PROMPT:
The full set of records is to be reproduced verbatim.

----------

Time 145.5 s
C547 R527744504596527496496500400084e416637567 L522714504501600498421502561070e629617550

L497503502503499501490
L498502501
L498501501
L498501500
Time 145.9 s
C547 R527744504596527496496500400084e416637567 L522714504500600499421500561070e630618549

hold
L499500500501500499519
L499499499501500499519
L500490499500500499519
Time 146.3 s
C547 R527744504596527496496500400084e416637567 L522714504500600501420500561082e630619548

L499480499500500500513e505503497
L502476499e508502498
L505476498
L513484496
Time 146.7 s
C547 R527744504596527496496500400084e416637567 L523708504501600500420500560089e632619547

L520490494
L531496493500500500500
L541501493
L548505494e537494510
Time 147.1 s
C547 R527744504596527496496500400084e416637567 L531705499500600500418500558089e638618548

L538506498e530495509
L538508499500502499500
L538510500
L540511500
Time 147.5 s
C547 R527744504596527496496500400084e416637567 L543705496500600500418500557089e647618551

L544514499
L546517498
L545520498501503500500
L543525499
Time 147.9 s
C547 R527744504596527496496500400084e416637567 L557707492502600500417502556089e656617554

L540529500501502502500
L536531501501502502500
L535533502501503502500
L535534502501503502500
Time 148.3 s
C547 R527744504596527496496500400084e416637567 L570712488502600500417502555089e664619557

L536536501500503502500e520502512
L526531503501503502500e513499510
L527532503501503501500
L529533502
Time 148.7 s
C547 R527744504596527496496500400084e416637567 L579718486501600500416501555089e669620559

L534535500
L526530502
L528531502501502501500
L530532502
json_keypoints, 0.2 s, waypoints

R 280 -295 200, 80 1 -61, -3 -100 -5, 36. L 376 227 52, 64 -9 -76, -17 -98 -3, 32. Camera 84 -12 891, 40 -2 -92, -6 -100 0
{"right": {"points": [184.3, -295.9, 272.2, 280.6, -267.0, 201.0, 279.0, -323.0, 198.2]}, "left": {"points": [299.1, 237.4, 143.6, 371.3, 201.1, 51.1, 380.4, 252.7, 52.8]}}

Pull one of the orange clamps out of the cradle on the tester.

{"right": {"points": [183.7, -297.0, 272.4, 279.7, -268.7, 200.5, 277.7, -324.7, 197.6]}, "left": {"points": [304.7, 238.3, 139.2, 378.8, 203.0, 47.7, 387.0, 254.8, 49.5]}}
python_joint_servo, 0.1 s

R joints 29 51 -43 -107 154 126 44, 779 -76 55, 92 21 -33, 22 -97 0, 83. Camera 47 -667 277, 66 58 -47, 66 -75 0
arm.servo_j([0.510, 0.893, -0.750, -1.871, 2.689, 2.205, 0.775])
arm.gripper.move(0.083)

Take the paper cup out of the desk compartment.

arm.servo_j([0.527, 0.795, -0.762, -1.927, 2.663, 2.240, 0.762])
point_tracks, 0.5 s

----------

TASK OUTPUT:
Time 145.5 s
C547 R527744504596527496496500400084e416637567 L522714504501600498421502561070e629617550

L497503502503499501490
L498502501
L498501501
L498501500
Time 145.9 s
C547 R527744504596527496496500400084e416637567 L522714504500600499421500561070e630618549

hold
L499500500501500499519
L499499499501500499519
L500490499500500499519
Time 146.3 s
C547 R527744504596527496496500400084e416637567 L522714504500600501420500561082e630619548

L499480499500500500513e505503497
L502476499e508502498
L505476498
L513484496
Time 146.7 s
C547 R527744504596527496496500400084e416637567 L523708504501600500420500560089e632619547

L520490494
L531496493500500500500
L541501493
L548505494e537494510
Time 147.1 s
C547 R527744504596527496496500400084e416637567 L531705499500600500418500558089e638618548

L538506498e530495509
L538508499500502499500
L538510500
L540511500
Time 147.5 s
C547 R527744504596527496496500400084e416637567 L543705496500600500418500557089e647618551

L544514499
L546517498
L545520498501503500500
L543525499
Time 147.9 s
C547 R527744504596527496496500400084e416637567 L557707492502600500417502556089e656617554

L540529500501502502500
L536531501501502502500
L535533502501503502500
L535534502501503502500
Time 148.3 s
C547 R527744504596527496496500400084e416637567 L570712488502600500417502555089e664619557

L536536501500503502500e520502512
L526531503501503502500e513499510
L527532503501503501500
L529533502
Time 148.7 s
C547 R527744504596527496496500400084e416637567 L579718486501600500416501555089e669620559

L534535500
L526530502
L528531502501502501500
L530532502
json_keypoints, 0.2 s, waypoints

R 280 -295 200, 80 1 -61, -3 -100 -5, 36. L 376 227 52, 64 -9 -76, -17 -98 -3, 32. Camera 84 -12 891, 40 -2 -92, -6 -100 0
{"right": {"points": [184.3, -295.9, 272.2, 280.6, -267.0, 201.0, 279.0, -323.0, 198.2]}, "left": {"points": [299.1, 237.4, 143.6, 371.3, 201.1, 51.1, 380.4, 252.7, 52.8]}}

Pull one of the orange clamps out of the cradle on the tester.

{"right": {"points": [183.7, -297.0, 272.4, 279.7, -268.7, 200.5, 277.7, -324.7, 197.6]}, "left": {"points": [304.7, 238.3, 139.2, 378.8, 203.0, 47.7, 387.0, 254.8, 49.5]}}
python_joint_servo, 0.1 s

R joints 29 51 -43 -107 154 126 44, 779 -76 55, 92 21 -33, 22 -97 0, 83. Camera 47 -667 277, 66 58 -47, 66 -75 0
arm.servo_j([0.510, 0.893, -0.750, -1.871, 2.689, 2.205, 0.775])
arm.gripper.move(0.083)

Take the paper cup out of the desk compartment.

arm.servo_j([0.527, 0.795, -0.762, -1.927, 2.663, 2.240, 0.762])
point_tracks, 0.5 s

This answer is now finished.